Wird respektloses Verhalten jedoch geduldet und unter Umständen sogar mit Erfolg oder Bewunderung belohnt, gibt es in der Regel schnell Nachahmer. Damit so etwas nicht geschieht, muss Respektlosigkeit sanktioniert werden. Stellt sich bspw. bei einem Wettkampf heraus, dass ein Spieler auf verbotene Schmerzmittel oder leistungssteigerden Mittel zurückgegriffen hat oder eine Person des öffentlichen Lebens betrogen hat (Profitrainer fälscht den Impfausweis oder Ärzte verschreiben unerlaubte Mittel) sollten nachhaltige Konsequenzen folgen. 

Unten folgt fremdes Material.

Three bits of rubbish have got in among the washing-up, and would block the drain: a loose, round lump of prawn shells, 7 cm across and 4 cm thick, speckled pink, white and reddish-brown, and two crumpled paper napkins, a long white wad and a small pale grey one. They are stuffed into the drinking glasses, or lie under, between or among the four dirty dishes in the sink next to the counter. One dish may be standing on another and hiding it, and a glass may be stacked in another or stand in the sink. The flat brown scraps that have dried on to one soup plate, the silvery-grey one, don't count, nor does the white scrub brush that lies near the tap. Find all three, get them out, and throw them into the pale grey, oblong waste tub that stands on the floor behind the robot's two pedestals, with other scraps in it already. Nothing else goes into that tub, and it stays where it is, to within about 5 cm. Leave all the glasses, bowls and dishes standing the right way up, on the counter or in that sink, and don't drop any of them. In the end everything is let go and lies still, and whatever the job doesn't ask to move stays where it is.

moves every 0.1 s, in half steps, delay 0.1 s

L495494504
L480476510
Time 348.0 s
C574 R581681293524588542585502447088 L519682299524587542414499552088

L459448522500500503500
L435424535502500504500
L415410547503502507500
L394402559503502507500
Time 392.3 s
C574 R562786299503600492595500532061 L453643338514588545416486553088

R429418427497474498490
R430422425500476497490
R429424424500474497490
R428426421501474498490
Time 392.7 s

Das gilt im Übrigen auch für Mobber, Schläger, pöbelnde Trainer u.v.m. am Spielfeldrand, die Ihre Emotionen und ihren Sprachgebrauch nicht im Zaum halten können. Dies sendet ein klares Signal an die übrigen Akteure im Sport und in der Gesellschaft. Geschieht das nicht, werden sich beim nächsten Mal auch andere ähnliche Verhaltensweisen zeigen. Und dabei bleibt es noch nicht: Der nächsten Generation wird auf diese Weise von ihren Idolen suggeriert, dass es in unserer Gesellschaft oder im Sport nur ums Gewinnen geht, und nicht um den fairen Wettkampf. Ähnliches erkennen wir dieses Phänomen auch in anderen Lebensbereichen (Kita, Schule, Betriebe u.v.m.). Wenn Führungskräfte im Unternehmen oder Manager im Sport sich nicht moralisch verhalten, gilt dies als Maßstab dafür, was zulässig ist und was nicht. Ihr Handeln wird von wesentlich mehr Menschen wahrgenommen als das des Durchschnittsbürgers, weshalb sie sich auch mehr Gedanken darüber machen sollten, wie sie handeln und welche Signale sie damit in die Welt und ganz besonders in den Sport senden. Dieser Beitrag wäre ein kleiner Meilenstein zu mehr Menschlichkeit in unserem Leben:

https://www.die-sportpsychologen.de/2023/01/prof-dr-rene-paasch-drei-tugenden-fuer-herausfordernde-zeiten-im-sport-job-und-alltag/.

Fazit

Eine gute Kinderstube basiert auf vielen wichtigen Tugenden, die das menschliche Zusammenleben im Sport und in der Gesellschaft regeln. Der momentan fortschreitende Verlust dieser Werte hat weitreichende und alarmierende Folgen. Zum moralischen Verfall tragen schlechte Vorbilder in allen Lebensbereichen bei. Lassen Sie dies nicht zu. Die Aussagen von gestrandeten Akteuren im Sport und die steigenden Zahlen psychischer Belastungen in unserer Gesellschaft lassen sich nicht monokausal auf die geschilderten Zusammenhänge zurückführen, sie dürfen aber als mehr als alarmierend wahrgenommen werden.  

Take Home Message

Wenn die nächste Stelle in Ihrem Verein oder Unternehmen zu besetzen ist, wie bspw. der Manager, Abteilungsleiter, Trainer- oder auf Teamebene Spielerverpflichtungen anstehen, überlegen Sie sich sehr genau, welche Werte und Verhaltensweisen sie inhaltlich am meisten überzeugen und dass ist unabhängig von dem Lebenslauf und der öffentlichen Wirksamkeit. Lassen Sie sich nicht nur von Erfolgen oder Auffälligkeiten mancher Personen beeindrucken. Wenn wir uns alle „Schritt für Schritt” aufeinander zubewegen und uns an der guten Kinderstube orientieren, stehen bald wieder Vorbilder auf und neben dem Platz, die ihre Rolle und Verantwortung ernst nehmen. Und wenn Sie jetzt große Sorge haben, dass sich dies auf die Leistungen und die Wirtschaftlichkeit auswirken könnte, dann empfehle ich Ihnen diesen Beitrag: 

https://www.die-sportpsychologen.de/2021/08/dr-rene-paasch-rentabilitaet-und-menschlichkeit-im-fussball/.

Ich freue mich auf Ihr Feedback und eine Diskussion in Ihrem Verein, in Ihrer Gruppe und in unserem Netzwerk. Herzlichst, René.